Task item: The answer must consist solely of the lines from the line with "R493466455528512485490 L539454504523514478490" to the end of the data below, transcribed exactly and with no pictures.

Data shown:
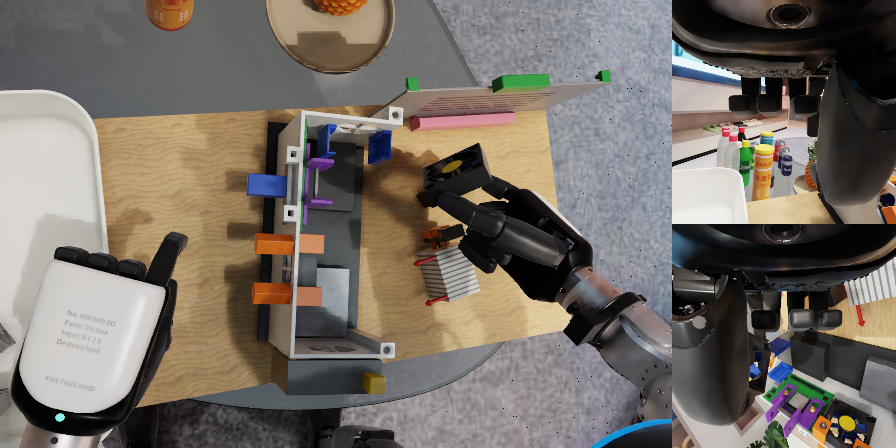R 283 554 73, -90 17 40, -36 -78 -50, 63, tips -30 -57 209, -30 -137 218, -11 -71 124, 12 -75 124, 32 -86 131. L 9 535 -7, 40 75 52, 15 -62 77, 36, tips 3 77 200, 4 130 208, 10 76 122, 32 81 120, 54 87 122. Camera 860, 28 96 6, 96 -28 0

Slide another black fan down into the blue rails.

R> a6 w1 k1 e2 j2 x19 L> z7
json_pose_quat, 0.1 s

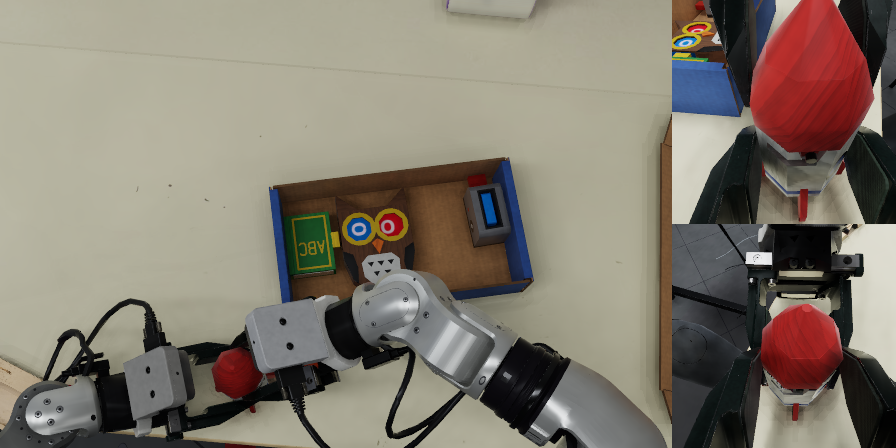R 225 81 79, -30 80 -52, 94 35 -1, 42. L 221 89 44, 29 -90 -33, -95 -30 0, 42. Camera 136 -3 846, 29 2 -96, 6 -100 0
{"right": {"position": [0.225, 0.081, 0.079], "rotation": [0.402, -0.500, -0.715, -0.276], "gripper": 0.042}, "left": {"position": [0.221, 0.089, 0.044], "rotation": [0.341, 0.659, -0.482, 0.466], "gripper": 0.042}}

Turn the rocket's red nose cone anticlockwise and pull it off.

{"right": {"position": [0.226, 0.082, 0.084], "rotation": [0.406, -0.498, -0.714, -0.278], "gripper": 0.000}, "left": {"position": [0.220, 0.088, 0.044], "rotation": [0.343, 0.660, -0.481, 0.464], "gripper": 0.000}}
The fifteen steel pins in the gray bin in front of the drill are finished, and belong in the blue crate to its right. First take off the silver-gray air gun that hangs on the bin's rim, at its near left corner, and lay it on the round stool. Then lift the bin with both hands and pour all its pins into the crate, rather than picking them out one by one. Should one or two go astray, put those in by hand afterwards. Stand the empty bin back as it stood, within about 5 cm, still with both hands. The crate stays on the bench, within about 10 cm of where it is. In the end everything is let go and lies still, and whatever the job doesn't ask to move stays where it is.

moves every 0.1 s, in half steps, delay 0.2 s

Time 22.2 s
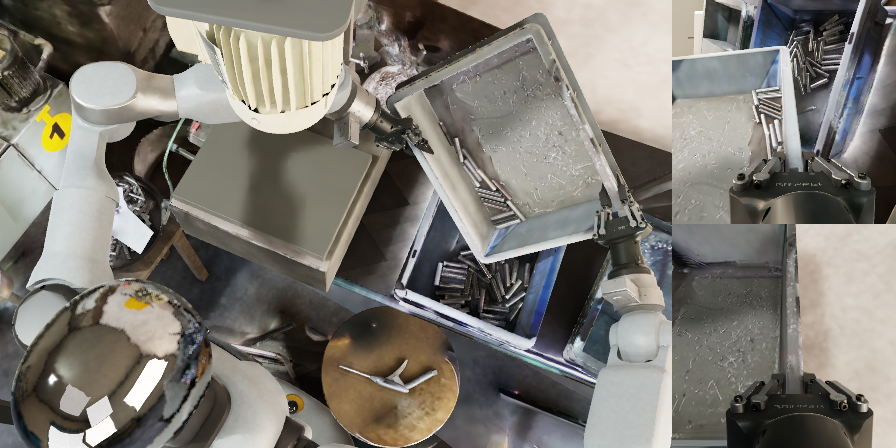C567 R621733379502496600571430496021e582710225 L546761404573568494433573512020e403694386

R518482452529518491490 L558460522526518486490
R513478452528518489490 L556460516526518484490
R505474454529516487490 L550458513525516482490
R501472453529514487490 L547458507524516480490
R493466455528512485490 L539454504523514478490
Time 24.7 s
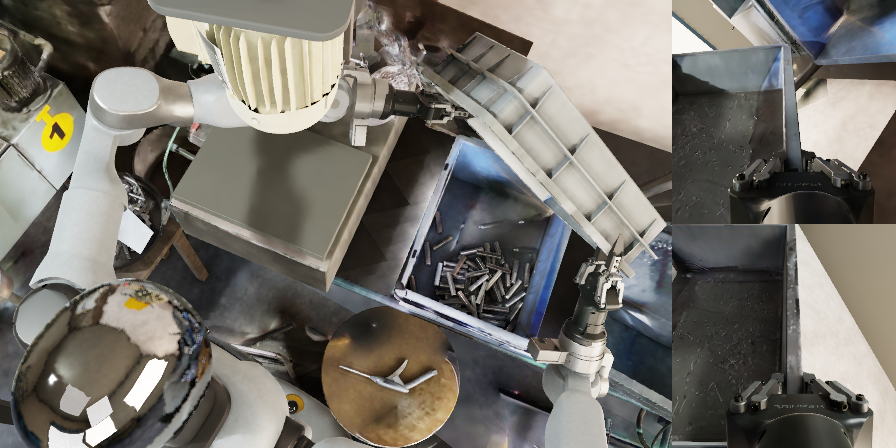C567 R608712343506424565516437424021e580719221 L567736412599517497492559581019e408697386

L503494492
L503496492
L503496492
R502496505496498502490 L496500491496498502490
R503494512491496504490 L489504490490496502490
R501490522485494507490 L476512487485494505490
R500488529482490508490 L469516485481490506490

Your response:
R493466455528512485490 L539454504523514478490
Time 24.7 s
C567 R608712343506424565516437424021e580719221 L567736412599517497492559581019e408697386

L503494492
L503496492
L503496492
R502496505496498502490 L496500491496498502490
R503494512491496504490 L489504490490496502490
R501490522485494507490 L476512487485494505490
R500488529482490508490 L469516485481490506490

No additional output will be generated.